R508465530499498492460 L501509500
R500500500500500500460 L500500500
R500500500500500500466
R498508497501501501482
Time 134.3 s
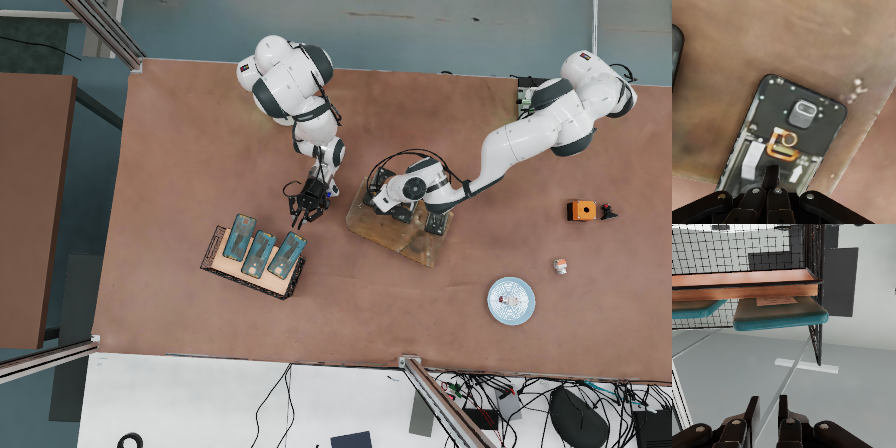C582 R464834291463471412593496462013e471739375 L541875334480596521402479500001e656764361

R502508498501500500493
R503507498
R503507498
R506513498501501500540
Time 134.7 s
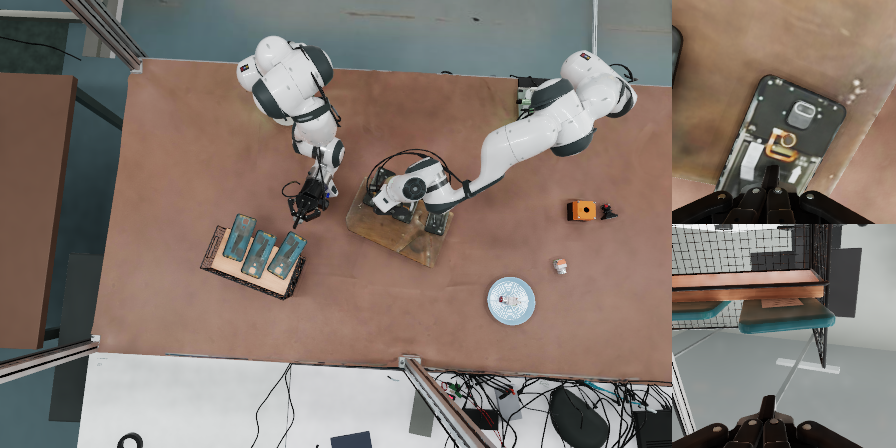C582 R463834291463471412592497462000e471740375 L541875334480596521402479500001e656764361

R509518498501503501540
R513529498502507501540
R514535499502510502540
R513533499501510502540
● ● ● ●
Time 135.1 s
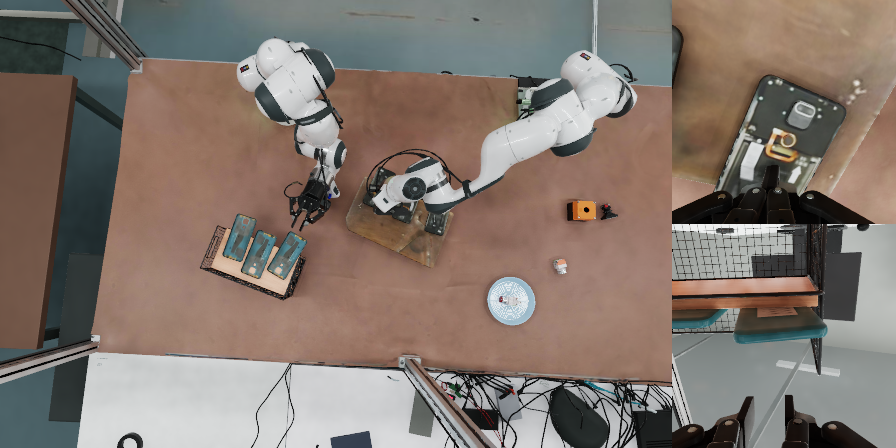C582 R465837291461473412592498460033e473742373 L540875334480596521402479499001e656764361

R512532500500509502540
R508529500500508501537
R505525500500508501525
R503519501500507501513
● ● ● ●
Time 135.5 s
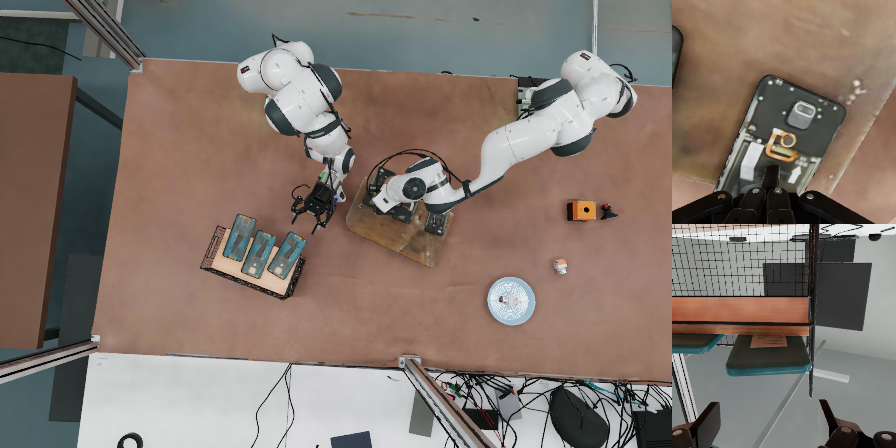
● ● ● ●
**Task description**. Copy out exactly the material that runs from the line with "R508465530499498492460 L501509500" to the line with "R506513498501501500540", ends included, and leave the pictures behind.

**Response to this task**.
R508465530499498492460 L501509500
R500500500500500500460 L500500500
R500500500500500500466
R498508497501501501482
Time 134.3 s
C582 R464834291463471412593496462013e471739375 L541875334480596521402479500001e656764361

R502508498501500500493
R503507498
R503507498
R506513498501501500540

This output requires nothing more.